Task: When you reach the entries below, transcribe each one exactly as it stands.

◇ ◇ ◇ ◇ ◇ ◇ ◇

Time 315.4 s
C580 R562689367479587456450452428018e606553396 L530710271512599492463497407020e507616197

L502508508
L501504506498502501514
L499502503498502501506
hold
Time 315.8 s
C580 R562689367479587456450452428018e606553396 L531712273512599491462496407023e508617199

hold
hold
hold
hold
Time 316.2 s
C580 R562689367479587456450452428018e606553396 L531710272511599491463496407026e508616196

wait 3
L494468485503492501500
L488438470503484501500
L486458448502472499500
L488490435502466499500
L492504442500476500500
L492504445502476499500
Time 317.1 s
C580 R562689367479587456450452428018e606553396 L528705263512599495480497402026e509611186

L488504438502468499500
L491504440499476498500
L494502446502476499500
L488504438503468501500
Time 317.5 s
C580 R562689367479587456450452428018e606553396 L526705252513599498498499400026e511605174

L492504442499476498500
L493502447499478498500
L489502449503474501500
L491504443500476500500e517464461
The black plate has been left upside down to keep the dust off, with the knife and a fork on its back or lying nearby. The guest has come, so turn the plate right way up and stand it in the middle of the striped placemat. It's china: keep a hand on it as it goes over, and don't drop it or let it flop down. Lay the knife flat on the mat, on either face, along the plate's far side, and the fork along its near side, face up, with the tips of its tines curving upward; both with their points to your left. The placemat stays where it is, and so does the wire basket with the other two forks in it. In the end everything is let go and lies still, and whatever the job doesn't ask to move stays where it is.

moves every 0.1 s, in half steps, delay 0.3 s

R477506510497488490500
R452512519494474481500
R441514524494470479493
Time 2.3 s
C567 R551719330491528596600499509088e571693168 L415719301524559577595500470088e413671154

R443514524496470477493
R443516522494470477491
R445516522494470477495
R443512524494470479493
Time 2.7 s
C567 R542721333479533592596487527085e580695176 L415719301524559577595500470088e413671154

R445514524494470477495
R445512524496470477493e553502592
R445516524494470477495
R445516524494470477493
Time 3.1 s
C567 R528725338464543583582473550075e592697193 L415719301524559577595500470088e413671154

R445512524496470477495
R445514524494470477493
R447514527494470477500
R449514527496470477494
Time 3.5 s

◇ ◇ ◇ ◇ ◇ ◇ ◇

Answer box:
Time 315.4 s
C580 R562689367479587456450452428018e606553396 L530710271512599492463497407020e507616197

L502508508
L501504506498502501514
L499502503498502501506
hold
Time 315.8 s
C580 R562689367479587456450452428018e606553396 L531712273512599491462496407023e508617199

hold
hold
hold
hold
Time 316.2 s
C580 R562689367479587456450452428018e606553396 L531710272511599491463496407026e508616196

wait 3
L494468485503492501500
L488438470503484501500
L486458448502472499500
L488490435502466499500
L492504442500476500500
L492504445502476499500
Time 317.1 s
C580 R562689367479587456450452428018e606553396 L528705263512599495480497402026e509611186

L488504438502468499500
L491504440499476498500
L494502446502476499500
L488504438503468501500
Time 317.5 s
C580 R562689367479587456450452428018e606553396 L526705252513599498498499400026e511605174

L492504442499476498500
L493502447499478498500
L489502449503474501500
L491504443500476500500e517464461
The black plate has been left upside down to keep the dust off, with the knife and a fork on its back or lying nearby. The guest has come, so turn the plate right way up and stand it in the middle of the striped placemat. It's china: keep a hand on it as it goes over, and don't drop it or let it flop down. Lay the knife flat on the mat, on either face, along the plate's far side, and the fork along its near side, face up, with the tips of its tines curving upward; both with their points to your left. The placemat stays where it is, and so does the wire basket with the other two forks in it. In the end everything is let go and lies still, and whatever the job doesn't ask to move stays where it is.

moves every 0.1 s, in half steps, delay 0.3 s

R477506510497488490500
R452512519494474481500
R441514524494470479493
Time 2.3 s
C567 R551719330491528596600499509088e571693168 L415719301524559577595500470088e413671154

R443514524496470477493
R443516522494470477491
R445516522494470477495
R443512524494470479493
Time 2.7 s
C567 R542721333479533592596487527085e580695176 L415719301524559577595500470088e413671154

R445514524494470477495
R445512524496470477493e553502592
R445516524494470477495
R445516524494470477493
Time 3.1 s
C567 R528725338464543583582473550075e592697193 L415719301524559577595500470088e413671154

R445512524496470477495
R445514524494470477493
R447514527494470477500
R449514527496470477494
Time 3.5 s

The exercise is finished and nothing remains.